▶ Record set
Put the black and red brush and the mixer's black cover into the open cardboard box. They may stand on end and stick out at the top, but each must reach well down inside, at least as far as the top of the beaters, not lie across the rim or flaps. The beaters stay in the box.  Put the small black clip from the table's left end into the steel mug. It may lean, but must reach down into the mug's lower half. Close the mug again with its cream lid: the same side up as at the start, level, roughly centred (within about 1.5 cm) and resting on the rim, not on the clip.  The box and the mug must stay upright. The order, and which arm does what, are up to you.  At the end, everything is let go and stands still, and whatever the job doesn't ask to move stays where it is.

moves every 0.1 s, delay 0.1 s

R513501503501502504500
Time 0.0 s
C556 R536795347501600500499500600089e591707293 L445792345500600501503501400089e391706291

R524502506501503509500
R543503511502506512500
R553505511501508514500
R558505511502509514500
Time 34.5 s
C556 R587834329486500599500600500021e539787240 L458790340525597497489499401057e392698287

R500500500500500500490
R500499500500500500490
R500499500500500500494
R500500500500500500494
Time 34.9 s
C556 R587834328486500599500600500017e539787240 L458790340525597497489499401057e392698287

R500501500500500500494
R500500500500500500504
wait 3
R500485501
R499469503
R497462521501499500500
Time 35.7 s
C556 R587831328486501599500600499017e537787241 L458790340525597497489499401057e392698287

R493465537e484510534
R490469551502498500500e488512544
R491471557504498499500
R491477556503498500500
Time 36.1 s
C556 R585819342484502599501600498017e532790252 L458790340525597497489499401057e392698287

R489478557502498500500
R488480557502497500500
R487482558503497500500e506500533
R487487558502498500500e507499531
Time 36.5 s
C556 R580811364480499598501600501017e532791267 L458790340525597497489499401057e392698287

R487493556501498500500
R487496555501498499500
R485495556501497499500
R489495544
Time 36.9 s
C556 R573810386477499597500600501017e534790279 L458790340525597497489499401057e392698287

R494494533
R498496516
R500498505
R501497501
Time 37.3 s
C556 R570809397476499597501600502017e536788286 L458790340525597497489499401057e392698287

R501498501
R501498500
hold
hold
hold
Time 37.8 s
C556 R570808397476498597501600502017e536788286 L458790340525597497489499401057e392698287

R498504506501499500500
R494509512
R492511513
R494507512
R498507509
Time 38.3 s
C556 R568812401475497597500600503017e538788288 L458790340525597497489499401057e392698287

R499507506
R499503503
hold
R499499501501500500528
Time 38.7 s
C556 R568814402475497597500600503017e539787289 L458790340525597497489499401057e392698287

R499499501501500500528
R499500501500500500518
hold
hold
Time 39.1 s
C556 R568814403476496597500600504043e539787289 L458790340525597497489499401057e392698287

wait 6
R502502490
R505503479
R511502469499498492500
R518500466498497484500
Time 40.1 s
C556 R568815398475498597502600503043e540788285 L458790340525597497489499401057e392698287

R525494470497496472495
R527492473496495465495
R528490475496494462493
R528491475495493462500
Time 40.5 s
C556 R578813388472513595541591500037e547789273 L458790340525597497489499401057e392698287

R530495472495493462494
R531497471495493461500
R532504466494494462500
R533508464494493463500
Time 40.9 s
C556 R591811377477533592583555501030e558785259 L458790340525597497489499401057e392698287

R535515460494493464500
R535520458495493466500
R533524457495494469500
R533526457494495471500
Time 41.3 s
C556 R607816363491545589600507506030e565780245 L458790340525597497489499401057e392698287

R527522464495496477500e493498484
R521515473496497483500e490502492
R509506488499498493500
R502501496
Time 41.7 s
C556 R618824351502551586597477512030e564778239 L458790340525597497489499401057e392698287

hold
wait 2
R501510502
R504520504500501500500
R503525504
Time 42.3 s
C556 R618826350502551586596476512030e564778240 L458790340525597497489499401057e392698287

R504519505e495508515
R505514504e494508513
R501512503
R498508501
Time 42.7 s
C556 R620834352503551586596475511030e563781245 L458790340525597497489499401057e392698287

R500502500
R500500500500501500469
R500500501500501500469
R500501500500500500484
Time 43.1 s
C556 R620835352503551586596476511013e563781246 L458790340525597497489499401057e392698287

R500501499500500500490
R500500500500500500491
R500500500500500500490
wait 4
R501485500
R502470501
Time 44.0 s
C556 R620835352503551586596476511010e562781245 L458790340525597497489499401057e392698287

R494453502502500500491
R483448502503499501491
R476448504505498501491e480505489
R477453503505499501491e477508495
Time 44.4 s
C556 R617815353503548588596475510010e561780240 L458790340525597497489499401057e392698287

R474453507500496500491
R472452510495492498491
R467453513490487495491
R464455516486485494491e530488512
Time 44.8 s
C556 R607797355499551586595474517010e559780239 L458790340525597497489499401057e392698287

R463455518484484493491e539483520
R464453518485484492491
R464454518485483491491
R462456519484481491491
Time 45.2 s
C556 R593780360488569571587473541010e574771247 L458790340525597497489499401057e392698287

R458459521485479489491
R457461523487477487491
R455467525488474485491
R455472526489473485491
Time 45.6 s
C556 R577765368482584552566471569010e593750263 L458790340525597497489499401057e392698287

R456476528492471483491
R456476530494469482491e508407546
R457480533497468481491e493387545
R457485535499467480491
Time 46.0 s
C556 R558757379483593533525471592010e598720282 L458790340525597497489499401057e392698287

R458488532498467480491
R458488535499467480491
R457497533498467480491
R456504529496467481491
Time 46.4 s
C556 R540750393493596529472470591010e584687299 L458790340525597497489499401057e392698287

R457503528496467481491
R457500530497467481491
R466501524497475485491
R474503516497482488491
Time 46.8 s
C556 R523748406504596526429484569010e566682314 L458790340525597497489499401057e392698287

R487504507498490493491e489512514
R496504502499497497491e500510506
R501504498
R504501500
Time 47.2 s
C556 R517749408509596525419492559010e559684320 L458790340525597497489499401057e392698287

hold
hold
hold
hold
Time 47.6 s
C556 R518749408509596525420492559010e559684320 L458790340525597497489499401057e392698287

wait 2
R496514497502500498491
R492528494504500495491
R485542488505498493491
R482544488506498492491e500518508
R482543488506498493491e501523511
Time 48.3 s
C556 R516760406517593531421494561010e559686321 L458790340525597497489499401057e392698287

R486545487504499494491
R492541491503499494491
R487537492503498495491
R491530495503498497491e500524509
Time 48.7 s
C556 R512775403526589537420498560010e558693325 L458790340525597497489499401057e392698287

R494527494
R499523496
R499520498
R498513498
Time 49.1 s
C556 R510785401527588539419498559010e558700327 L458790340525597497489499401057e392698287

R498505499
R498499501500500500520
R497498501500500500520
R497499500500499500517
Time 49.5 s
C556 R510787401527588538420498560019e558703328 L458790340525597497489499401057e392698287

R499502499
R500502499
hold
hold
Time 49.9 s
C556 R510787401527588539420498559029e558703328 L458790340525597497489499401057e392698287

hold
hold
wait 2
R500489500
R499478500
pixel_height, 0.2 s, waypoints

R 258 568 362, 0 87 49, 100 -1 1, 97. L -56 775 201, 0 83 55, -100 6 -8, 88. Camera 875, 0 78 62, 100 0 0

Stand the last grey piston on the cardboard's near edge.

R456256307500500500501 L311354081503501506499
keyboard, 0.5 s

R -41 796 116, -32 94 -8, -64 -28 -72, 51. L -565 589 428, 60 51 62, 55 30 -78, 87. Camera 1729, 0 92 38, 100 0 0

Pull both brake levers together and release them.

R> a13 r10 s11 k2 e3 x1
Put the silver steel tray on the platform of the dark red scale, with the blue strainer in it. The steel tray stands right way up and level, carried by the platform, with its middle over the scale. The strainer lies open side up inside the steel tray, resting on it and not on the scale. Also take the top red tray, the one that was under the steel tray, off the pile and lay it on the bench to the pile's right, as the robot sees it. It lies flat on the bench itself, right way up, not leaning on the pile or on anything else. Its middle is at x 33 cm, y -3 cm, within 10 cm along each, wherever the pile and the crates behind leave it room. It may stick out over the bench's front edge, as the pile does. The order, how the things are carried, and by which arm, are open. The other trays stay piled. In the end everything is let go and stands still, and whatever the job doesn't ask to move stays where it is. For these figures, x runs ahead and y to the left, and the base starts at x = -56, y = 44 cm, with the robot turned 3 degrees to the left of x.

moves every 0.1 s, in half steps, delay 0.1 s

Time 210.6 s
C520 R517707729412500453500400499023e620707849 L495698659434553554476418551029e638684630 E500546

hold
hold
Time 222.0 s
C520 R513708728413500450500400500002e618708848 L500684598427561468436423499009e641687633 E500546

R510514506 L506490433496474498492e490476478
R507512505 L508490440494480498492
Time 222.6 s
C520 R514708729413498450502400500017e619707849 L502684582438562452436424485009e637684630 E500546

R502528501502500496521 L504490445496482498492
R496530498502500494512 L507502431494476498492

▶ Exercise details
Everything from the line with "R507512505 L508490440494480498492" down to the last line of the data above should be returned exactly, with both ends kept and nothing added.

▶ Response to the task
R507512505 L508490440494480498492
Time 222.6 s
C520 R514708729413498450502400500017e619707849 L502684582438562452436424485009e637684630 E500546

R502528501502500496521 L504490445496482498492
R496530498502500494512 L507502431494476498492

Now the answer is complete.